Now, we are ready with the sensing unit. Next, let’s design a system that can collect the sensor data and transfer it via LoRa. To design this system, I have used Seeedstudio Fusion PCB service. And they also offer a completely free PCB for your LoRa Wio E5 design. Here is the 3D image of my design.

In this design, I have added Xiao RP2040 with LoRa E5.

Now, we can connect all those sensors with Xiao RP2040 and transfer them via LoRa E5. That’s all about the sender node. Next, we have to build a receiver to receive the data from our sender node and then publish it to the cloud. Here I'm also going to use the same PCB design with Blues Notecard and Notecarriers. Xiao +LoRa E5 PCB will receive the data from the sender, and it will transfer the data via Blues Cellular Notecard.

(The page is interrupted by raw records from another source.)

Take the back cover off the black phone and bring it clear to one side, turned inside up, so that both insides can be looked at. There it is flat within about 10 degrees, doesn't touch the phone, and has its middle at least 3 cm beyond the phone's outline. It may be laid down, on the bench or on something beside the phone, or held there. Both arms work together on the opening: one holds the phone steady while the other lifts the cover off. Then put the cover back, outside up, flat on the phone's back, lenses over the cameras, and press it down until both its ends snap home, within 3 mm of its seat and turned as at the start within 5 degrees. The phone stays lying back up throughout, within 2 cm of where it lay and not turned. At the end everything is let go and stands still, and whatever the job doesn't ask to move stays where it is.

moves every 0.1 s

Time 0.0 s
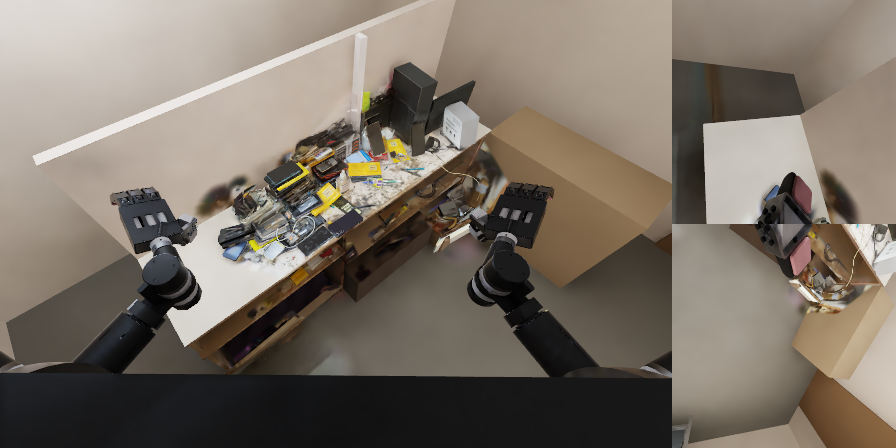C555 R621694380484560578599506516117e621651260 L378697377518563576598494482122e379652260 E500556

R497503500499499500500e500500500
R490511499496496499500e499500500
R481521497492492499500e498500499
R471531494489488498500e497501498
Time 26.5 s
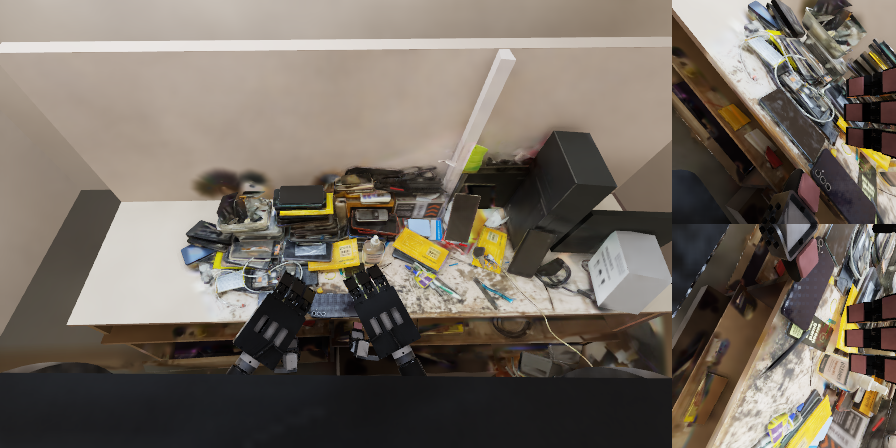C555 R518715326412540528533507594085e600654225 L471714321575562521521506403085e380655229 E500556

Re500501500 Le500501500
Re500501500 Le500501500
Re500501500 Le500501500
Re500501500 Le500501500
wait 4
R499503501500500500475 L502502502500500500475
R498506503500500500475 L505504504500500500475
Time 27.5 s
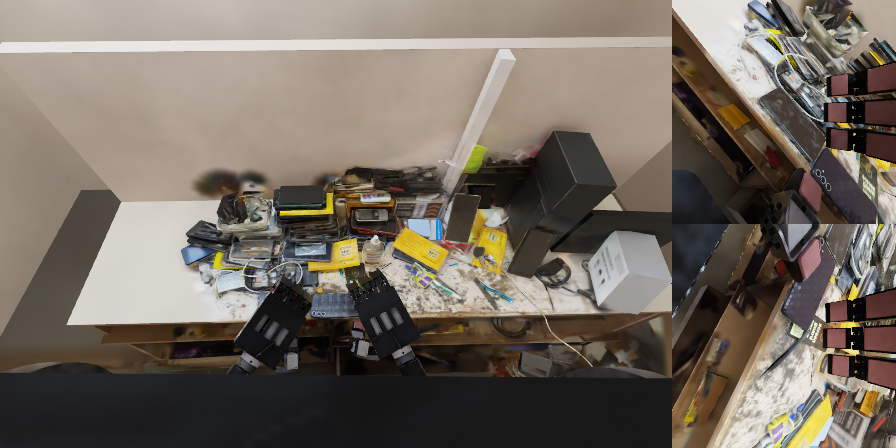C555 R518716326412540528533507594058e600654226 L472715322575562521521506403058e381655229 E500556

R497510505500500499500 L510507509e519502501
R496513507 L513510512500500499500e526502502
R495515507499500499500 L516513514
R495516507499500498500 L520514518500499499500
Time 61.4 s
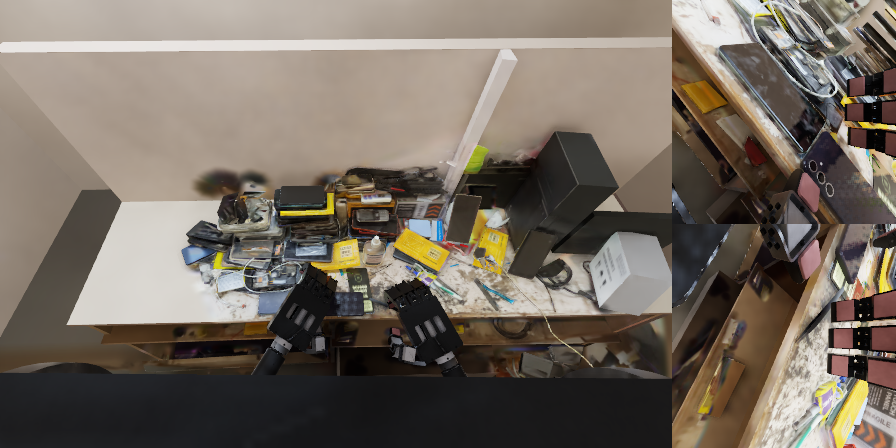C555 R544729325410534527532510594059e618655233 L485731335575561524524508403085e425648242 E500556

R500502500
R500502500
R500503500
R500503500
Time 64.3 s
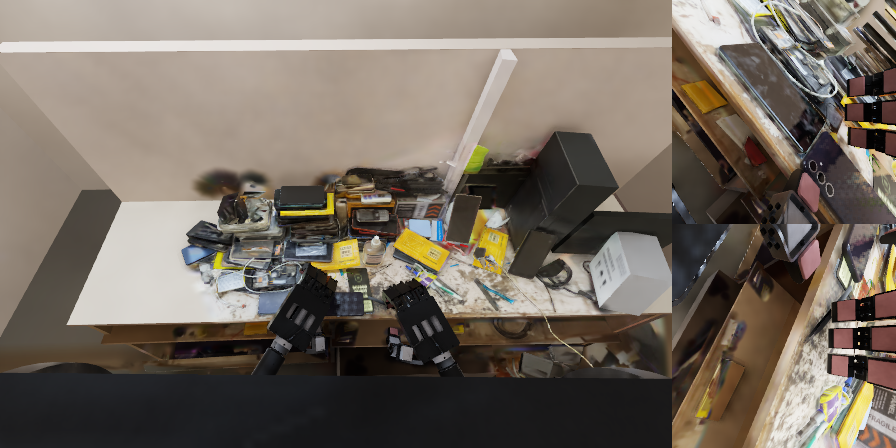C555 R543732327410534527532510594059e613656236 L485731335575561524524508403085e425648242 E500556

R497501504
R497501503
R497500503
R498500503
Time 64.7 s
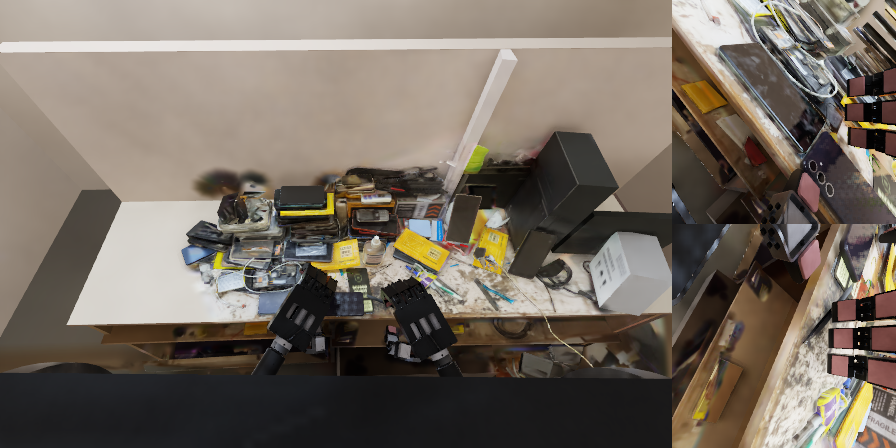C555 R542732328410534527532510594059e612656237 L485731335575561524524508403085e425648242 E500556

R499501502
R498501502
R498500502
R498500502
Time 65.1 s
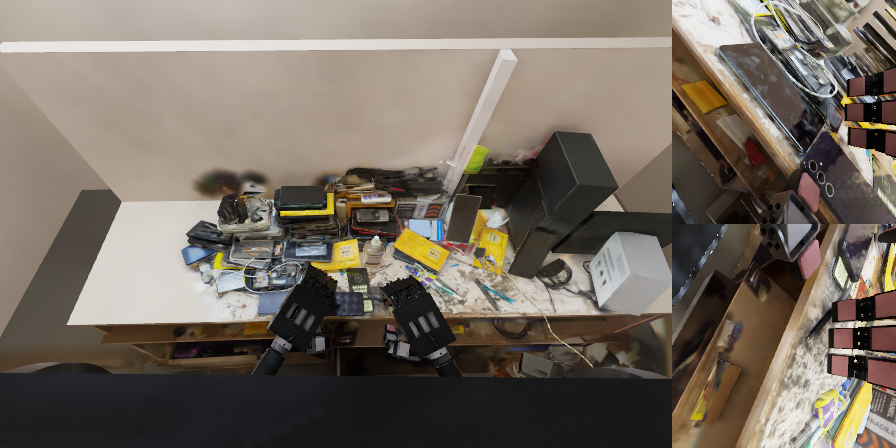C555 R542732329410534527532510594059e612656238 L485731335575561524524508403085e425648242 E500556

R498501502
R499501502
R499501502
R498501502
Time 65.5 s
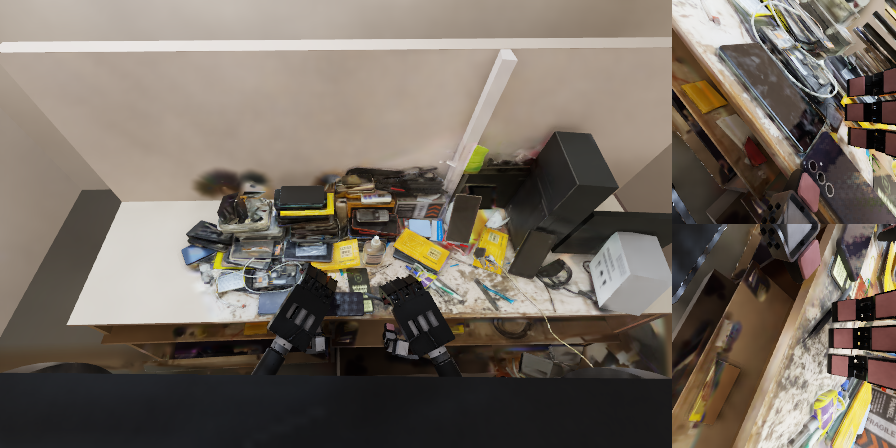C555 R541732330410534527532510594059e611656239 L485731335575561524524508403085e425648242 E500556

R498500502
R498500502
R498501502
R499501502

Finally, we can use Qubitro and Qubitro API to share and visualize our solar PV data.

Hardware Connection:

On the transmitter side connect all three sensors with the XIAO RP2040 by using the I2C port. And the Wio E5 is already connected to the Xiao RP2040 by using the UART port.

On the receiver side connect the Blues Wireless notecard with the XIAO RP2040 using the I2C port. And the Wio E5 is already connected by using the UART port. The receiver node will receive the data via LoRa and transfer the data to the cloud by using the Blues Notecard.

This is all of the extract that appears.